International Journal of Applied Engineering and Technology, cilt.4, sa.3, ss.11-19, 2022 (Scopus)
In general representation, a type-2 fuzzy set is
defined as being composed of all its embedded type-1
fuzzy sets (ET1-FSs) which can be non-convex, subnormal, and/or discontinuous. However, interval type-2
fuzzy sets (IT2-FSs) are constructed by blurring a
baseline type-1 membership function form in many
applications, and thus, uncertainties are actually
modeled by using only ET1-FSs which preserve the
similar meaningful functional form. Therefore, the
derived results can be too generic in such cases when all
ET1-FSs are included in type-2 fuzzy computations. In
this study, a new constrained representation of IT2-FSs
is proposed for the above mentioned formation.

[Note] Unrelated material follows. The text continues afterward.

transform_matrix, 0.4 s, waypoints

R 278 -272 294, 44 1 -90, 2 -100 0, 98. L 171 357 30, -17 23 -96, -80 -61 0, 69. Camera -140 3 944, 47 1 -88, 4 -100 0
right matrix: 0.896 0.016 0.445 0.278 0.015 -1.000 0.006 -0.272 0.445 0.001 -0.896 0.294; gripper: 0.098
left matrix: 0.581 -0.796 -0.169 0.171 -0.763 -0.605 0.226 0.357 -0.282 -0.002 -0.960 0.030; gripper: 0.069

In this
representation, IT2-FSs are defined as being composed
of only convex, normal and continuous ET1-FSs by using
linguistic hedges. This constrained representation
provides ease of computation and more precise results in
interval type-2 fuzzy computations. The proposed
constrained representation is applied to the centroid
computation which is the most important uncertainty
measure of IT2-FSs and also an important task in
interval type-2 fuzzy logic systems (IT2-FLSs). It is
shown that the centroid of the proposed constrained IT2-
FS is calculated in closed form without the need of any
iterative algorithm. In this way, the computational
burden of the centroid type reduction process is
removed. The effectiveness of the proposed constrained
representation is shown through an illustrative example.